The matrix multiplication operation device/element according to an embodiment of the present disclosure may easily stack the weight elements 330 in the direction perpendicular to the substrate. In other words, it is possible to implement the matrix multiplication operation device/element in three dimensions, thereby significantly improving an integration degree of the element to significantly increase an operation performance that may be implemented in the same area.

FIG. 4 is a flowchart describing a method of manufacturing a matrix multiplication operation element according to an embodiment of the present disclosure.

Referring to FIG. 4, the method of manufacturing the matrix multiplication operation element may include oxidizing a substrate (S405), alternately depositing an input metal layer and an insulating layer (S410), etching a hole (S415), forming a weight element (S420), forming an activation function element (S425), and forming an output metal pole (S430).

The oxidizing of the substrate (S405) may form a silicon oxide (SiO2) film by applying heat to one surface of a silicon substrate. However, the present disclosure is not limited thereto, and another substrate may be utilized to treat the surface to be non-conductive rather than the thermal oxidation process of the silicon substrate.

The alternately depositing of the input metal layer and the insulating layer (S410) may alternately deposit the plurality of insulating layers 310 and the plurality of input metal layers 315 on a surface of the oxidized silicon substrate.
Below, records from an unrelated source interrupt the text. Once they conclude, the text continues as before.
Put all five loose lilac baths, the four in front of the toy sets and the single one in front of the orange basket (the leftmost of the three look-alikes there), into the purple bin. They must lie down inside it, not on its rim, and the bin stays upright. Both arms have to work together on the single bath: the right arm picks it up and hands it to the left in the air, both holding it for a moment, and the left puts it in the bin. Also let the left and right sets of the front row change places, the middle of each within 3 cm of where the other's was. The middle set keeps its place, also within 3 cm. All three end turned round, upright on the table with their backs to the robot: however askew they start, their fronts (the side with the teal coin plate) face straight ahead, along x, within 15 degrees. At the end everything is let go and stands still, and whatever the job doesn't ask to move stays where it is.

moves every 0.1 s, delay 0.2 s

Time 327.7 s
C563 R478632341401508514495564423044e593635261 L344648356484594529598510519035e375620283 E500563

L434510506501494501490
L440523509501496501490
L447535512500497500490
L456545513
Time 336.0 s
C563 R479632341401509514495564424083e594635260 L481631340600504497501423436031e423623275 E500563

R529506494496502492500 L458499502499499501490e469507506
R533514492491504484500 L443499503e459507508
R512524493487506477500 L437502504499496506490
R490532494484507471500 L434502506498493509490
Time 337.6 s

The deposition of the plurality of insulating layers 310 is a process used for electrical insulation and may thinly coat an insulating material such as silicon oxide (SiO₂) and nitride (Si₃N₄) on the surface. Methods such as a chemical vapor deposition (CVD) method and a physical vapor deposition (PVD) method may be used, but they are not limited thereto.

The deposition of the plurality of input metal layers 315 is a process that forms a wire or a thin film through which current may flow and may thinly coat metal on the surface. Metals such as aluminum (Al), copper (Cu), and tungsten (W) may be used, but they are not limited thereto, and processes such as sputtering or evaporation method may be used as the deposition method.

The etching of the hole (S415) may form the hole structure 320 penetrating in the direction perpendicular to the substrate from one side surface of the structure formed up to step S410 (a state in which the insulating layer and the input metal layer are alternately formed on the substrate). A wet etching method using a chemical solution and a dry etching method using plasma may be used as the etching method. However, dry etching may be more suitable as it is advantageous in creating a deep hole. The present disclosure is not limited to the two etching methods and may include any method capable of forming a hole on a wafer, such as laser drilling and mechanical drilling.

The forming of the weight element (S420) may form the plurality of weight elements 330 that are in contact with an inner surface of the hole. Specifically, after forming the weight layer 328 on the inner surface of the hole, the intermediate metal layer 326 may be deposited on the inner surface again. The weight layer 328 may provide a function of adjusting the weight value by utilizing characteristics such as resistance change, current flow control, or charge storage. Specifically, the weight layer 328 may include a phase change material (e.g., germanium-antimony-tellurium (GST)), a resistance change material (e.g., HfO2, TiO2), a ferro-electric material (e.g., lead zirconate titanate (PZT), HfZrO), a magnetoresistive material (e.g., CoFeB), and other metal oxides, but it is not limited thereto.

The forming of the activation function element (S425) may form the activation function layer 324 on an inner surface of the intermediate metal layer 326. The activation function element 340 may be electrically connected to the plurality of weight elements 330 through the intermediate metal layer 326. The activation function layer 324 may be a suitable material for controlling current flow and simulating spiking motion by utilizing nonlinear characteristics for a current input. Specifically, the activation function layer 324 may be the phase change material (e.g., GST), the metal oxide (e.g., HfO, TiO), and the ferro-electric material (e.g., HfZrO), but it is not limited thereto.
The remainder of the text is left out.